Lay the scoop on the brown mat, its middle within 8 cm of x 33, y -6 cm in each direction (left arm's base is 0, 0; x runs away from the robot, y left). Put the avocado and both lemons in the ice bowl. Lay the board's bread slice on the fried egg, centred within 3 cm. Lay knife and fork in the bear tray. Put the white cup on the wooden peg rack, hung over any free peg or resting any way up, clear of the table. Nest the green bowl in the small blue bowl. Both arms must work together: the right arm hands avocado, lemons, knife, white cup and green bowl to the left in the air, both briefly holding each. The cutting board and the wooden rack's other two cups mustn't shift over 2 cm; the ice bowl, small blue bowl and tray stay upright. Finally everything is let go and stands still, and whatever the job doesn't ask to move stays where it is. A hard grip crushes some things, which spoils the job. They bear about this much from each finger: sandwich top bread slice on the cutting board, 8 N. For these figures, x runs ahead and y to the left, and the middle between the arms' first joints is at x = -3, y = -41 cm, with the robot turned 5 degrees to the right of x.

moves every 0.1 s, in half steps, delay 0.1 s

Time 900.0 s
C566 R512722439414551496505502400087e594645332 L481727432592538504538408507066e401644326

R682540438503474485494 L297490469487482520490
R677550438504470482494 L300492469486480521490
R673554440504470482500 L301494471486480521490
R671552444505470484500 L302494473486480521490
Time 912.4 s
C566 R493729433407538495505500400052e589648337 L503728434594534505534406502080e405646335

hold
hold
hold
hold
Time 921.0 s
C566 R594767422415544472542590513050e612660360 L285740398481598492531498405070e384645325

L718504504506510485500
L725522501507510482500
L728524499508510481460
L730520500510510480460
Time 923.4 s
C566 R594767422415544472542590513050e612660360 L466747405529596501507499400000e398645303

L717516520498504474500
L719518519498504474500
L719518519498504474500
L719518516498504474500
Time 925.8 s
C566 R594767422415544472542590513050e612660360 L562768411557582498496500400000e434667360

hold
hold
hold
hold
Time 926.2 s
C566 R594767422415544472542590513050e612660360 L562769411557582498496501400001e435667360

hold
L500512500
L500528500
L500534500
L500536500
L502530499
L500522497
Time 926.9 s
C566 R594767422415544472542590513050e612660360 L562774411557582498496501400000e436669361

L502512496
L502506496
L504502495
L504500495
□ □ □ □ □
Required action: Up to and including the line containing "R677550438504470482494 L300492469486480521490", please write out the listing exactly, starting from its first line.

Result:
Lay the scoop on the brown mat, its middle within 8 cm of x 33, y -6 cm in each direction (left arm's base is 0, 0; x runs away from the robot, y left). Put the avocado and both lemons in the ice bowl. Lay the board's bread slice on the fried egg, centred within 3 cm. Lay knife and fork in the bear tray. Put the white cup on the wooden peg rack, hung over any free peg or resting any way up, clear of the table. Nest the green bowl in the small blue bowl. Both arms must work together: the right arm hands avocado, lemons, knife, white cup and green bowl to the left in the air, both briefly holding each. The cutting board and the wooden rack's other two cups mustn't shift over 2 cm; the ice bowl, small blue bowl and tray stay upright. Finally everything is let go and stands still, and whatever the job doesn't ask to move stays where it is. A hard grip crushes some things, which spoils the job. They bear about this much from each finger: sandwich top bread slice on the cutting board, 8 N. For these figures, x runs ahead and y to the left, and the middle between the arms' first joints is at x = -3, y = -41 cm, with the robot turned 5 degrees to the right of x.

moves every 0.1 s, in half steps, delay 0.1 s

Time 900.0 s
C566 R512722439414551496505502400087e594645332 L481727432592538504538408507066e401644326

R682540438503474485494 L297490469487482520490
R677550438504470482494 L300492469486480521490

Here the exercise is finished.